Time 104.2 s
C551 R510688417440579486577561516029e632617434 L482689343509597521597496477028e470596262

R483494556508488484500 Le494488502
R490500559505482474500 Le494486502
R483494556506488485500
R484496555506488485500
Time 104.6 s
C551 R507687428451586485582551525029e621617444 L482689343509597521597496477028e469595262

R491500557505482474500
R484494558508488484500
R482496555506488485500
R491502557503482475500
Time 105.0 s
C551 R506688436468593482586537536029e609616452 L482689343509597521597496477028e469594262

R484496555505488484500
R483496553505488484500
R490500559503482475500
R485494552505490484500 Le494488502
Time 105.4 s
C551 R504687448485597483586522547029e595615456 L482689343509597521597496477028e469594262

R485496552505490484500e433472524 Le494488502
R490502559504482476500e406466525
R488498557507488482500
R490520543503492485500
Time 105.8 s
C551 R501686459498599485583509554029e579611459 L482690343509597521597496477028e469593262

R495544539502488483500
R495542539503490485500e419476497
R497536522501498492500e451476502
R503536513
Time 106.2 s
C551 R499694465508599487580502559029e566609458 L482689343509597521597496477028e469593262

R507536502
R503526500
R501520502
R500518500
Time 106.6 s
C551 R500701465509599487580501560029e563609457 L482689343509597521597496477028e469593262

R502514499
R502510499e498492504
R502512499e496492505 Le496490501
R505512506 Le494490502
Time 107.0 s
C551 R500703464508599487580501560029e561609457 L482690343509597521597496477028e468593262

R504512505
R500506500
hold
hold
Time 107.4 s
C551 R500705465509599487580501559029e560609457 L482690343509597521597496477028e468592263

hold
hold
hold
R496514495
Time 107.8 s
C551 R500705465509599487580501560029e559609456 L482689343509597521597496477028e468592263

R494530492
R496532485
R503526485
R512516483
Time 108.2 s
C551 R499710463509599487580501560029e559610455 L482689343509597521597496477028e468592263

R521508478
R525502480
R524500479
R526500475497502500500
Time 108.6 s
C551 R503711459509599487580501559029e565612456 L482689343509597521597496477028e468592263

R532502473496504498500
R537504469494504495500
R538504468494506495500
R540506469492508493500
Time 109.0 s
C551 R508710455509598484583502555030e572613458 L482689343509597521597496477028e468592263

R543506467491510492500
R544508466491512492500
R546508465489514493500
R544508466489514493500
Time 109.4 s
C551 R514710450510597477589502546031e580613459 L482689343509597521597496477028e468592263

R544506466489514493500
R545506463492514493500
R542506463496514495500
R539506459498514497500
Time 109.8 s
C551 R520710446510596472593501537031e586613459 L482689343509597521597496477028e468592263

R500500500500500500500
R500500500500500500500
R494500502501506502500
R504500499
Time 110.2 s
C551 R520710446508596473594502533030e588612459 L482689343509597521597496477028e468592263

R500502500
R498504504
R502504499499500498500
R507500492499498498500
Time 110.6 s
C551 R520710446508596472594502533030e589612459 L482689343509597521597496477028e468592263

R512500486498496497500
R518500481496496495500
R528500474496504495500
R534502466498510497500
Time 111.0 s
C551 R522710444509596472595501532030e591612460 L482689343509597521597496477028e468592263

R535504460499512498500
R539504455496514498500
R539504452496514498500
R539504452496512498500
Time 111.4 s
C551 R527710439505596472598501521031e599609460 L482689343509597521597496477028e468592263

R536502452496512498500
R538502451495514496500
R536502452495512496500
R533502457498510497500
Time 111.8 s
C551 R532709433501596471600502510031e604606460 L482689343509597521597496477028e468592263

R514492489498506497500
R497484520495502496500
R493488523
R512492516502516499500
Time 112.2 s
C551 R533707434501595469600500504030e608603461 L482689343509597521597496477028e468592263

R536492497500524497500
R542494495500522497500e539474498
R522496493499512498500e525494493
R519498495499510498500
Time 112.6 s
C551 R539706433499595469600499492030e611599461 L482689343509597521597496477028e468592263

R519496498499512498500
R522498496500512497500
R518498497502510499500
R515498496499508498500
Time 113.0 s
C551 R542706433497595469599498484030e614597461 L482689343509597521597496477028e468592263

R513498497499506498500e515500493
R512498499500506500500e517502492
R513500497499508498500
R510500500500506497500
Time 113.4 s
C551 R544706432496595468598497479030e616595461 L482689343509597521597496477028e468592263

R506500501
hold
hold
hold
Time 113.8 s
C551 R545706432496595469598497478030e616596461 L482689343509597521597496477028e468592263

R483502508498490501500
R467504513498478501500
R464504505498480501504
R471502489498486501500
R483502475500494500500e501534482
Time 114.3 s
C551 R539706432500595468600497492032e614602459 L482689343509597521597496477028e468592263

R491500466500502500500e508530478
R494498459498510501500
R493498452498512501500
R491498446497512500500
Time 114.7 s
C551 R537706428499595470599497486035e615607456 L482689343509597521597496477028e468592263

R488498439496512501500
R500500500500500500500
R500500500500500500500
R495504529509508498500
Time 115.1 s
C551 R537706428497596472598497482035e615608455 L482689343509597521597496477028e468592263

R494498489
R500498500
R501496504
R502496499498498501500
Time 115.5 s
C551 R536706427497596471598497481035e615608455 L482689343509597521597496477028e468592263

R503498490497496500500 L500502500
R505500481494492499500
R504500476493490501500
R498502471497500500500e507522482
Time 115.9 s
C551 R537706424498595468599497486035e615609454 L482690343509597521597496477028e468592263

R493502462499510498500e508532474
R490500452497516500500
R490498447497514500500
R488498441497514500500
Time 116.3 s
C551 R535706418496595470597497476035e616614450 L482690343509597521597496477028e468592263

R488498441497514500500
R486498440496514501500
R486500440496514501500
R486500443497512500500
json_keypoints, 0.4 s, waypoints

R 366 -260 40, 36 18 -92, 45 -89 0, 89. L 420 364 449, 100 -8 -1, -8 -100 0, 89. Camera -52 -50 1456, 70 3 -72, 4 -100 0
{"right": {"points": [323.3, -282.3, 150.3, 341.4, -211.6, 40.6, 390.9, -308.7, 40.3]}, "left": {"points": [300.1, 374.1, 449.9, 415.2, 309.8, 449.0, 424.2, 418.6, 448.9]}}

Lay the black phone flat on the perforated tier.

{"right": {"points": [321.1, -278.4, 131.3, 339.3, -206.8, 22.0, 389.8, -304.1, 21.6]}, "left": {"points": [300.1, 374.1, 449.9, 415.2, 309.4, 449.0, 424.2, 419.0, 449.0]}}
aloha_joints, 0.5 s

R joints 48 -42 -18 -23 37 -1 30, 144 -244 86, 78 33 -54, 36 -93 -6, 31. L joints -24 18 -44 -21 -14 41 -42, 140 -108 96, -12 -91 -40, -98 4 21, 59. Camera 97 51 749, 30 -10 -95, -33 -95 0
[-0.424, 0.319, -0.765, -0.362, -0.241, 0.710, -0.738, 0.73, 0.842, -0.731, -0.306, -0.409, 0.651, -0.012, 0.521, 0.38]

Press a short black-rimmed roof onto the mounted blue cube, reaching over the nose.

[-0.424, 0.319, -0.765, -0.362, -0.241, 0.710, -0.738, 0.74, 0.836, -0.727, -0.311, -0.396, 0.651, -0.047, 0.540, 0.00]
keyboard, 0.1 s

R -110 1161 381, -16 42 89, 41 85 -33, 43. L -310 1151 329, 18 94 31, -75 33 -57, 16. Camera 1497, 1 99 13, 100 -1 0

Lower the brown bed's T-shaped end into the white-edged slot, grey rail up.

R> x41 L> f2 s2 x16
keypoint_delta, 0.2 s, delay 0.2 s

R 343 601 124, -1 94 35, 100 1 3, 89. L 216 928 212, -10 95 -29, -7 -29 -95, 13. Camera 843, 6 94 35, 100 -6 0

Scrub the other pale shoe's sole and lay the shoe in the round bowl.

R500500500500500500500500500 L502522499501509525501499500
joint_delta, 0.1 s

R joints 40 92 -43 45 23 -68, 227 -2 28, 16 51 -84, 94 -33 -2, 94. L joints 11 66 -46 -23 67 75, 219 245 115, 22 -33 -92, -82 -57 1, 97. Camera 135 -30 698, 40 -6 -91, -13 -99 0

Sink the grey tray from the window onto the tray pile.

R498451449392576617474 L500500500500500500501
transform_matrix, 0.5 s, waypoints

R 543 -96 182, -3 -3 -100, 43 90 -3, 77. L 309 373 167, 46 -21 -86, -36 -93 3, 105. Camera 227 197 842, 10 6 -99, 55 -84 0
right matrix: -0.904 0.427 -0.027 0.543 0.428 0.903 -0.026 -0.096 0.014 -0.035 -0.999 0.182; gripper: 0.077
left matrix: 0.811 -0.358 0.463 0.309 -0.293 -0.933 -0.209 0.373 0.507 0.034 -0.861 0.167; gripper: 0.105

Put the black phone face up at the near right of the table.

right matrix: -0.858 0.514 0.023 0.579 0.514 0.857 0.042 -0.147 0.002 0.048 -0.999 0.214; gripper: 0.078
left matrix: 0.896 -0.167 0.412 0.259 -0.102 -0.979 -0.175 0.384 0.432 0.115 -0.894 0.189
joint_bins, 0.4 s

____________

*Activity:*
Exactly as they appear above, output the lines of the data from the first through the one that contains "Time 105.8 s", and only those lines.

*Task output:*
Time 104.2 s
C551 R510688417440579486577561516029e632617434 L482689343509597521597496477028e470596262

R483494556508488484500 Le494488502
R490500559505482474500 Le494486502
R483494556506488485500
R484496555506488485500
Time 104.6 s
C551 R507687428451586485582551525029e621617444 L482689343509597521597496477028e469595262

R491500557505482474500
R484494558508488484500
R482496555506488485500
R491502557503482475500
Time 105.0 s
C551 R506688436468593482586537536029e609616452 L482689343509597521597496477028e469594262

R484496555505488484500
R483496553505488484500
R490500559503482475500
R485494552505490484500 Le494488502
Time 105.4 s
C551 R504687448485597483586522547029e595615456 L482689343509597521597496477028e469594262

R485496552505490484500e433472524 Le494488502
R490502559504482476500e406466525
R488498557507488482500
R490520543503492485500
Time 105.8 s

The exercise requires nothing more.